Is a decrease in neurogenesis directly connected to depression?
Adding these results together (two plus two equals…) led some researchers to wonder if this slowing, almost stopping, of neurogenesis might actually be the cause of the depression. One such investigation is now quite widely known, having been published in the prestigious journal Science in late 2003. In the process of their research, Dr. Luca Santarelli and colleagues produced the following beautiful image, in which you see green “stem cells”, which divide and then develop into new neurons, stained here in blue.

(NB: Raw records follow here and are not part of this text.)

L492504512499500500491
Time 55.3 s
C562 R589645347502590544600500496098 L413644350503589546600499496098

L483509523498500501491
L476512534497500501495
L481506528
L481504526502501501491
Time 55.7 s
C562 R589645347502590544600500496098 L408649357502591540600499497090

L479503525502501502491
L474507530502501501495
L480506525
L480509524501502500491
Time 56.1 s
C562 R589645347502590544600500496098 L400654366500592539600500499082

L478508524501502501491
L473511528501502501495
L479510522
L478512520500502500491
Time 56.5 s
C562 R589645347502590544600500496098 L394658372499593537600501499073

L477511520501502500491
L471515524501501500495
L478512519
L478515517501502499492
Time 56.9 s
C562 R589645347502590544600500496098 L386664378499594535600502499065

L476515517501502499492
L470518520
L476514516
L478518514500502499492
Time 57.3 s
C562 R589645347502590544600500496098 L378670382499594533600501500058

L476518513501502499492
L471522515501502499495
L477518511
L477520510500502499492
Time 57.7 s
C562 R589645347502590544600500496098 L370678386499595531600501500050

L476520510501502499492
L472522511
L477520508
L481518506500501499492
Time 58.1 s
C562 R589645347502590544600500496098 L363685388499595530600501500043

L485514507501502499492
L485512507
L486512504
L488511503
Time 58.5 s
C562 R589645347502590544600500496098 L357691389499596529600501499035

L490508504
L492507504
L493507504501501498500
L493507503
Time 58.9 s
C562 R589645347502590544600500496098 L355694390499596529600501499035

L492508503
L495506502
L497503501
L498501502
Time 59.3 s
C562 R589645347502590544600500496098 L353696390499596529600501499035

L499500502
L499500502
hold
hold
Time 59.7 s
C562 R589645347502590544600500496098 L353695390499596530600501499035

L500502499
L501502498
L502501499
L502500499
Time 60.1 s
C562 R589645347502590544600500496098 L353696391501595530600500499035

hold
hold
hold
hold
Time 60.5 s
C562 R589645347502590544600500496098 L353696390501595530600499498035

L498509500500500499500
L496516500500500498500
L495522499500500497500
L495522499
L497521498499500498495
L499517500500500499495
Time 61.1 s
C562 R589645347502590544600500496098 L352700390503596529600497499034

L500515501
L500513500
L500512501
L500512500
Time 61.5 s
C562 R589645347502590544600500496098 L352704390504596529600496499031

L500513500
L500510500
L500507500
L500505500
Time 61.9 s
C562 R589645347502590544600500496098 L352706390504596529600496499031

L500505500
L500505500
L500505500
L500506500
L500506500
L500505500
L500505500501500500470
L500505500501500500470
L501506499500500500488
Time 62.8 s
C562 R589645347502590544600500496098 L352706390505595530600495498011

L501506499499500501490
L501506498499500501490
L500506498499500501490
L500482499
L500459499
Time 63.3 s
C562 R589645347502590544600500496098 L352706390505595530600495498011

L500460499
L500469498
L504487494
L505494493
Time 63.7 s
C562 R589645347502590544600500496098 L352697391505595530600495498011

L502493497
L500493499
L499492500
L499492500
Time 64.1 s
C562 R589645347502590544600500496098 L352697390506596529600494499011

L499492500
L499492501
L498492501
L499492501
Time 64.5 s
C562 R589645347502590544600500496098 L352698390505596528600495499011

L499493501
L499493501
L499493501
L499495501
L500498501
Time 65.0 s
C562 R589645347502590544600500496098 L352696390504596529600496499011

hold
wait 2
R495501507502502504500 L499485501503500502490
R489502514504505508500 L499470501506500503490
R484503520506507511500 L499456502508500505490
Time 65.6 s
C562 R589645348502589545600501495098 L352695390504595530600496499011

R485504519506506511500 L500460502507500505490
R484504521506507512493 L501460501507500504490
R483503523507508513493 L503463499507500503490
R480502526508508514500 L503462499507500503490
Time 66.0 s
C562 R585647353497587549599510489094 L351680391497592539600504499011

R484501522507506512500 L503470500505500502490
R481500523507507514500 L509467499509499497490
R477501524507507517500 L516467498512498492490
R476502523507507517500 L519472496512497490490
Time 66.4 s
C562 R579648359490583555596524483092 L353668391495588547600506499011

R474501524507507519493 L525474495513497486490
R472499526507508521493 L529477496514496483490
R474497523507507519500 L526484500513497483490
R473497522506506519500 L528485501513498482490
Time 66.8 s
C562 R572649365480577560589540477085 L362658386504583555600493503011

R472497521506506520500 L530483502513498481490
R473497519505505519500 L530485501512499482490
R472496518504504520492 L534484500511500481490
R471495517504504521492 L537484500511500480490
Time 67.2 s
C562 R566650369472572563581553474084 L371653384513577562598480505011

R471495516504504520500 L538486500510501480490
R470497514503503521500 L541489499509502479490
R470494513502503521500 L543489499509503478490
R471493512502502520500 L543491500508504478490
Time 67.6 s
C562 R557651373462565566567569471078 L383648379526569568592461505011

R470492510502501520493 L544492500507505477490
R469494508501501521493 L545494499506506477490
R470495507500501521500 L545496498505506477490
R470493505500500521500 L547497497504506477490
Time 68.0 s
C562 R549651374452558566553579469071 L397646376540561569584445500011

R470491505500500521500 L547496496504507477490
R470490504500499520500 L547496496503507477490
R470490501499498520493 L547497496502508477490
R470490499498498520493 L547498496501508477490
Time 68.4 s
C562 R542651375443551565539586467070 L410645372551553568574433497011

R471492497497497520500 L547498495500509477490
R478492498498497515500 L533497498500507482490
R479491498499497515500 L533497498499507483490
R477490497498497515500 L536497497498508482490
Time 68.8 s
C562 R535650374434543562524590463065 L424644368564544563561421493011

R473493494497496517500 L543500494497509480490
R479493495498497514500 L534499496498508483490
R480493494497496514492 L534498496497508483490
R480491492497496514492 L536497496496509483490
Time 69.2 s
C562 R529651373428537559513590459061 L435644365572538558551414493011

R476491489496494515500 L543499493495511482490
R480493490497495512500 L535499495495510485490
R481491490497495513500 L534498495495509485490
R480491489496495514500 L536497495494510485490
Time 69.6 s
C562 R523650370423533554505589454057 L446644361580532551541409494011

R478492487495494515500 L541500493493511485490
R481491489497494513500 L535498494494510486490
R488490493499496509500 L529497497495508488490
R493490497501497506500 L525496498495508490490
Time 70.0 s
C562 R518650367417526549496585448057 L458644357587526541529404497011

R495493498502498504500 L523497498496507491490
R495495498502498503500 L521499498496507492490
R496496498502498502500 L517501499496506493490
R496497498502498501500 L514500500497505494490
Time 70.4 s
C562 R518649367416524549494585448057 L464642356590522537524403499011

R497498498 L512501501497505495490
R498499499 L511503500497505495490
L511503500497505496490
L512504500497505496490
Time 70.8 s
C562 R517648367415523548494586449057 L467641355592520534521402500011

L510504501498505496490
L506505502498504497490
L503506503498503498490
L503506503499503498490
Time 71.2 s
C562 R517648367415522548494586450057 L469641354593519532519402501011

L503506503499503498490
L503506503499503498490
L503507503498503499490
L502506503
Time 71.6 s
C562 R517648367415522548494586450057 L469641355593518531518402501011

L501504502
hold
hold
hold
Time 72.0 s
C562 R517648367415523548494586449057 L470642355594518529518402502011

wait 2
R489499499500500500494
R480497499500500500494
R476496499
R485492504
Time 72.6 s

Dr. Santarelli’s team conducted a series of experiments.Santarelli They subjected mice to a daily stress (restraint). From previous research,
it is well known that if mice are injected with the antidepressant fluoxetine (Prozac), they do not show the mouse equivalent of depression when subjected to stress. But in this work, Santarelli’s group took that result one step further: they showed that Prozac also protected the mice from a decrease in hippocampal neurogenesis.
So far, then, we have the following results:
|Stress Plus Prozac||Normal||Normal|
Then they took the work yet one more step: they gave another set of mice a dose of x-rays to the brain, as well as fluoxetine, before they were stressed. The x-rays were strong enough to kill the new neurons in the hippocampus. The result: these mice became depressed. Fluoxetine did not protect them, as it did the mice who had not received the x-ray treatment.
So now we have:
|Stress Plus Prozac||Normal||Normal|
|Stress + x-ray + Prozac||Depressed||(decreased by the x-rays)|
Here then is the key result: without neurogenesis in the hippocampus, there was no protective effect from the antidepressant. The implication is that antidepressants work by promoting neurogenesis. When that mechanism in the brain was blocked (in this case by x-ray treatment, before the animal went through the stress), the antidepressant–which had been very effective in other mice not receiving x-rays — was not effective.